The results highlight that the integrated approach gives a solution with larger mortality than the pure decision maker solution (the so-called strategic solution). However, the strategic solution unrealistically assume that patients will follow the design plan, thus it has a purely theoretical value. Instead, the integrated approach includes the choices made by patients, and hence, it will be more likely followed by real patients. The prediction of patient behavior can also allow the hospital to face volumes of activity less different from the planned, thus allowing to avoid, or at least reduce, overloading and inefficiency of the surgical processes. Thus, it can be considered to be realistically the best solution to design. Moreover, it has been shown that the solution reached using whatever perspective (decision maker, patients or integrated) improves the current situation in terms of mortality.

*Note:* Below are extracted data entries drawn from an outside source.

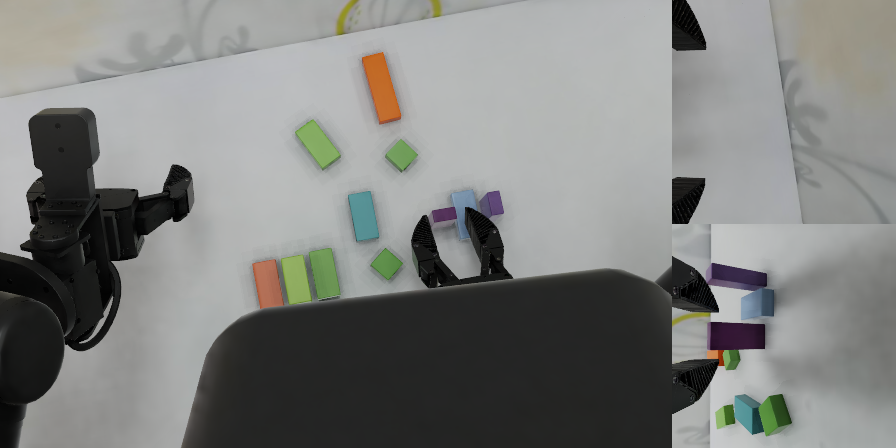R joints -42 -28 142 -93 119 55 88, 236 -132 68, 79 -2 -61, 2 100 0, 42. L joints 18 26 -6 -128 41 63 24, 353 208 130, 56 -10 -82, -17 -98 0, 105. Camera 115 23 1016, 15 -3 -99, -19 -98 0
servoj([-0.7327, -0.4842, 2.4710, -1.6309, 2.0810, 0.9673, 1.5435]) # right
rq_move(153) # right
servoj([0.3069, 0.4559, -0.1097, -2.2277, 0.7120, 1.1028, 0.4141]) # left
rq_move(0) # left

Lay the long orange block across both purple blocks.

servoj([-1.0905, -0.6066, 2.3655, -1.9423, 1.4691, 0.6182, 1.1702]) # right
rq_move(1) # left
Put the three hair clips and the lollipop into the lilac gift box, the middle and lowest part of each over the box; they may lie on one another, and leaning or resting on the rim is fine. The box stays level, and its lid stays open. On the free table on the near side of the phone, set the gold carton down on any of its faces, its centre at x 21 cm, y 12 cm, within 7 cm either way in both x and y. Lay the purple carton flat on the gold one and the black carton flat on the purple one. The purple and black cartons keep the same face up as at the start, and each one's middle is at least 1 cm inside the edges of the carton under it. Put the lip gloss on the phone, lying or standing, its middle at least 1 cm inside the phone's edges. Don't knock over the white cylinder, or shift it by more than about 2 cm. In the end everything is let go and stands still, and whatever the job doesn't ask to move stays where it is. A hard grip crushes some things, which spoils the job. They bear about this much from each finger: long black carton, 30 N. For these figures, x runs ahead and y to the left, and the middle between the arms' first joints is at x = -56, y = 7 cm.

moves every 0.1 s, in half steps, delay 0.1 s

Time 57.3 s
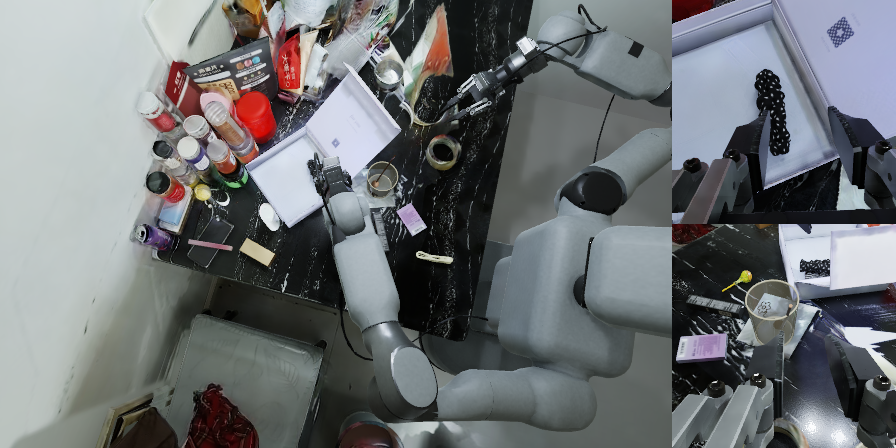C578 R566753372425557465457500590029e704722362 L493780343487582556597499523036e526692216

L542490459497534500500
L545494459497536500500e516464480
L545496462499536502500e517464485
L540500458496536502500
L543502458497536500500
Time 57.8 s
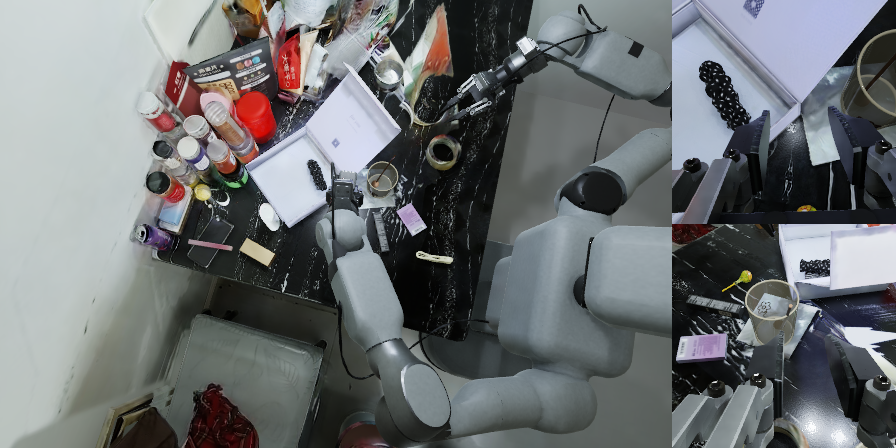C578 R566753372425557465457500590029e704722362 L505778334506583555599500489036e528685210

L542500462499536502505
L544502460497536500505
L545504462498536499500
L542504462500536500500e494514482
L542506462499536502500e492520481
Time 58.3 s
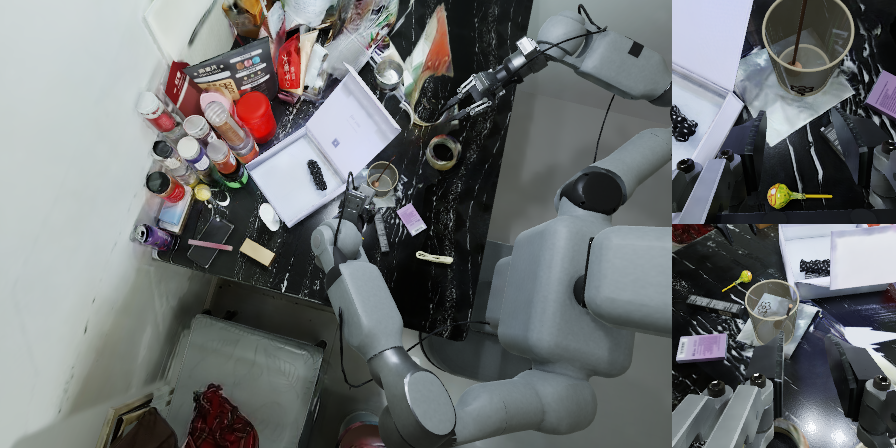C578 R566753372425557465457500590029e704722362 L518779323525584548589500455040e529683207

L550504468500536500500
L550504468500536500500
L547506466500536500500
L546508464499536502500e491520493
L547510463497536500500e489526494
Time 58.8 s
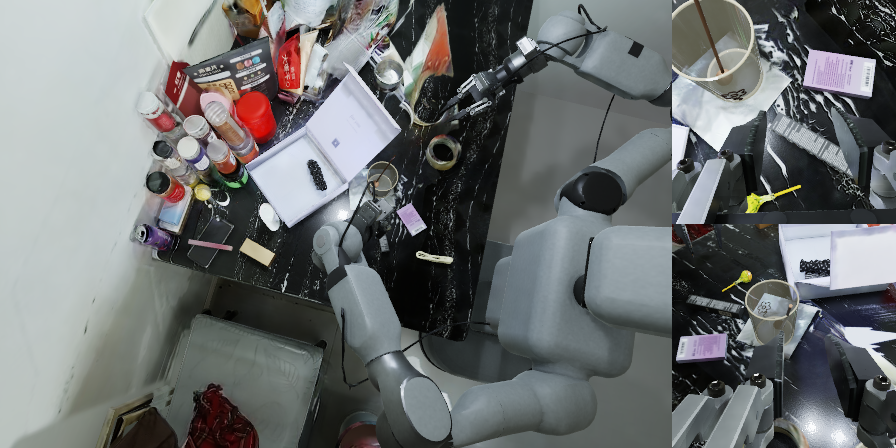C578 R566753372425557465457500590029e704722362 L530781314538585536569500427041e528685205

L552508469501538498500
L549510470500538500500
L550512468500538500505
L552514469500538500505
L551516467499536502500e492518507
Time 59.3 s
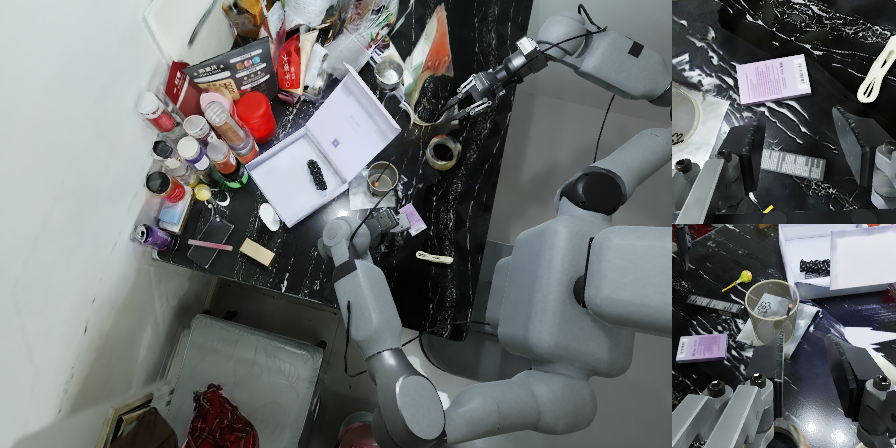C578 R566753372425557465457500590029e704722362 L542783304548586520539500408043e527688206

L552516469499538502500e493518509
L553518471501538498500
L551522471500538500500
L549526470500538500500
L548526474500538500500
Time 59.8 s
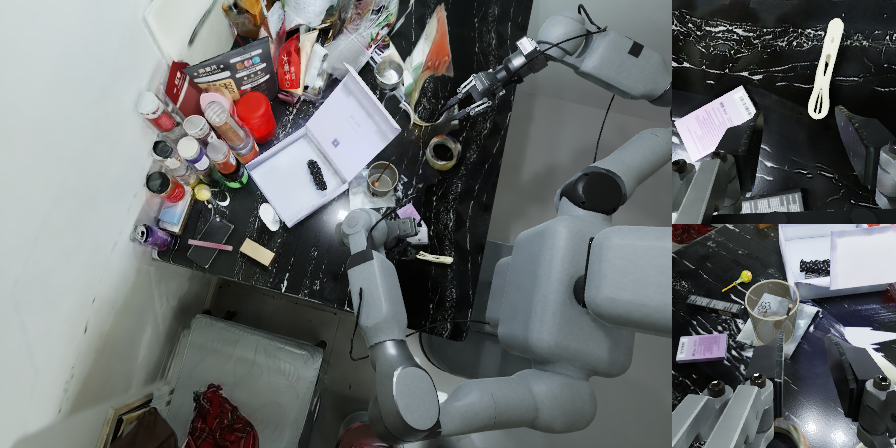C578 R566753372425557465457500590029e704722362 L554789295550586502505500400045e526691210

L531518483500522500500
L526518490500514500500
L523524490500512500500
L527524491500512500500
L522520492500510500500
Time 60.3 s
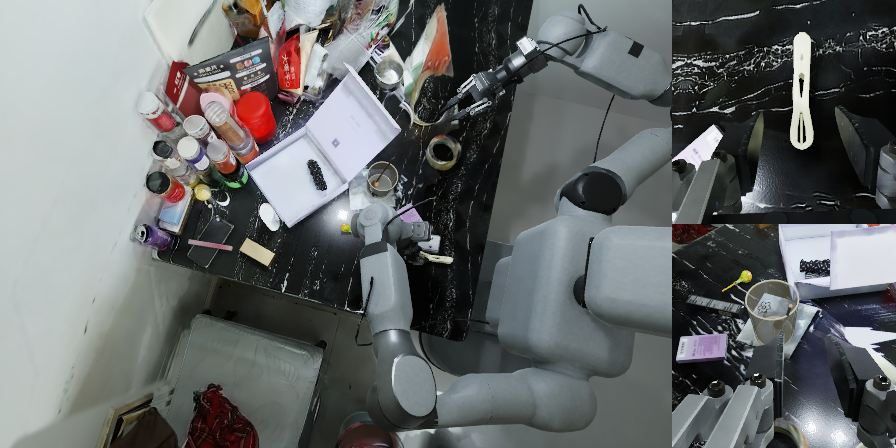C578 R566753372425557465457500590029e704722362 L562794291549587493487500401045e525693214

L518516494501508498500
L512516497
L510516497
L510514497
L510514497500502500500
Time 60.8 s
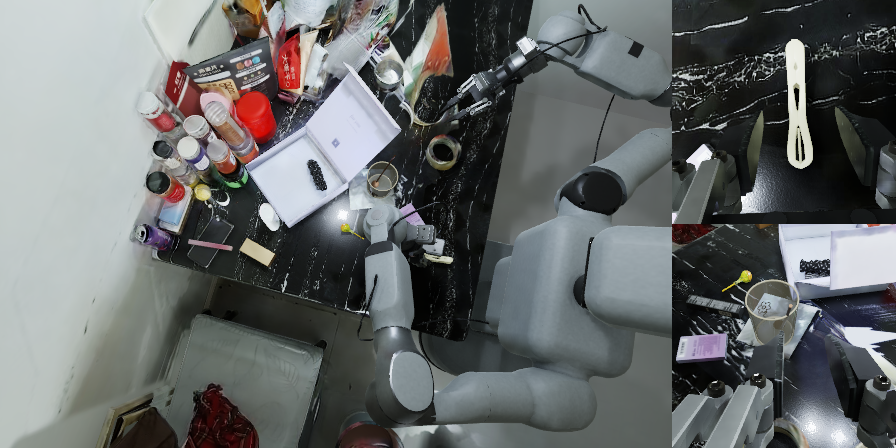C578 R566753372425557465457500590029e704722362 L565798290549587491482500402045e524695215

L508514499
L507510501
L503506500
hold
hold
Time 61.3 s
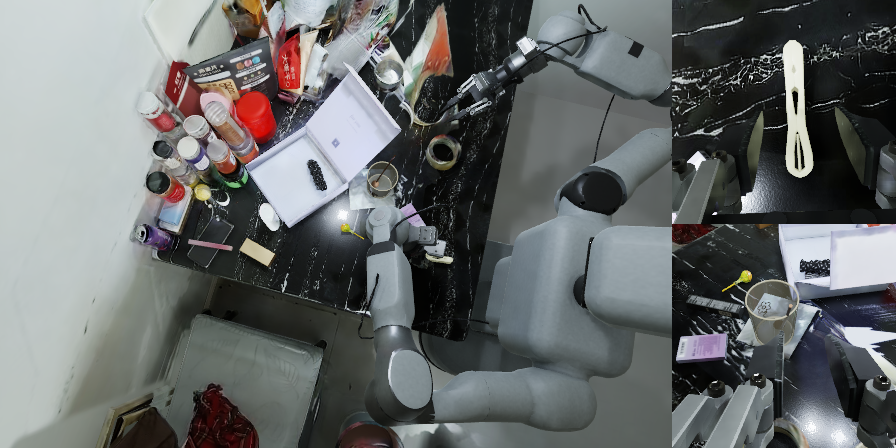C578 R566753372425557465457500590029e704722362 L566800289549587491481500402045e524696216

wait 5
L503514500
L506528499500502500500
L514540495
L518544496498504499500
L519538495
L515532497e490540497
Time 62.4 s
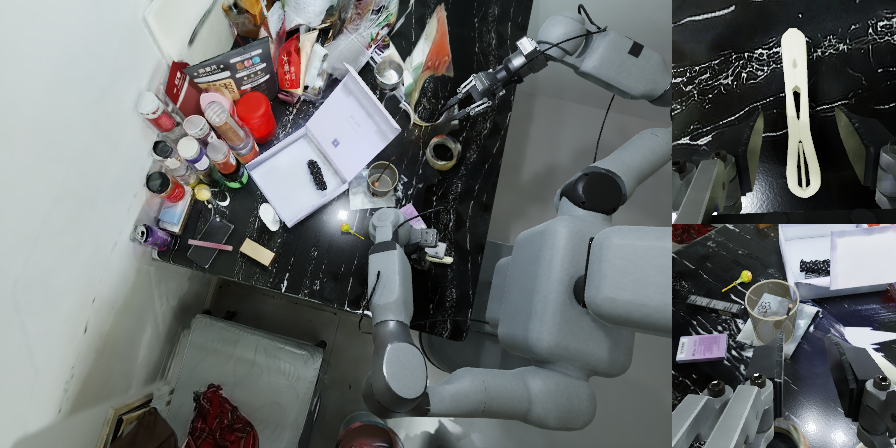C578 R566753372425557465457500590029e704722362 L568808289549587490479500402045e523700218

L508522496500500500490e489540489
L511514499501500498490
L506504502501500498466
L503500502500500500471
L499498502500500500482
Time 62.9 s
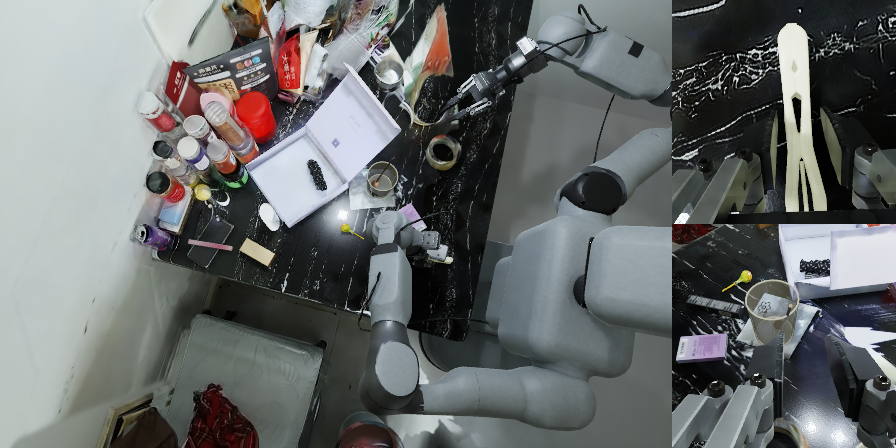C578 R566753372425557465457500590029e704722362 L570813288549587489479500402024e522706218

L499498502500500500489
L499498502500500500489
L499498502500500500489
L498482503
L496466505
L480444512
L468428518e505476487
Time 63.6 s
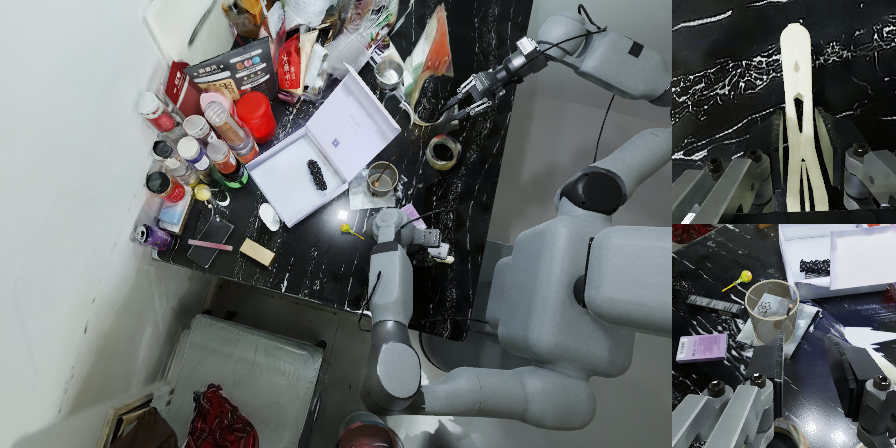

All models and results were eventually presented to the Italian PNE research group, which supports Italian healthcare planning decision. The group positively received the proposed contribution as an opportunity to originate managerial decisions from clinical analyses.

The proposed study presents some limitations. First, the paper only focuses on a single type of medical procedure, while hospital planning takes into account all the types of medical procedures treated in the hospital, due to the overall capacity limit of any structure (the number of beds or operating rooms). To extend the proposed approach to multiple procedures, the synergies between different procedures should be addressed. If the considered procedures require the same skills to surgeons, then data (and volume-outcome association curves) could be aggregated, and the model could be applied on this aggregation level. Otherwise, as the required skills would be procedure-specific, data aggregation can not be applied. In this case, the allocation model should be applied to each intervention, and then an integration of results would be needed to propose and develop the planning decision. The second limitation is related to the volume–outcome association, which is used as a deterministic relation while, in reality, it is affected by uncertainty, and the uncertainty is higher for low volumes. Furthermore, no information about costs was included in the models, differently from previous works [12]. Moreover, in the proposed models, patients’ choices are observed through healthcare administrative data; however, patients base their choices on a variety of structural, process and outcome quality indicators. Although the use of administrative data allows the application of the proposed models on every population characteristics, further research could address the issue of including non-administrative data collected from interviews and surveys, for instance.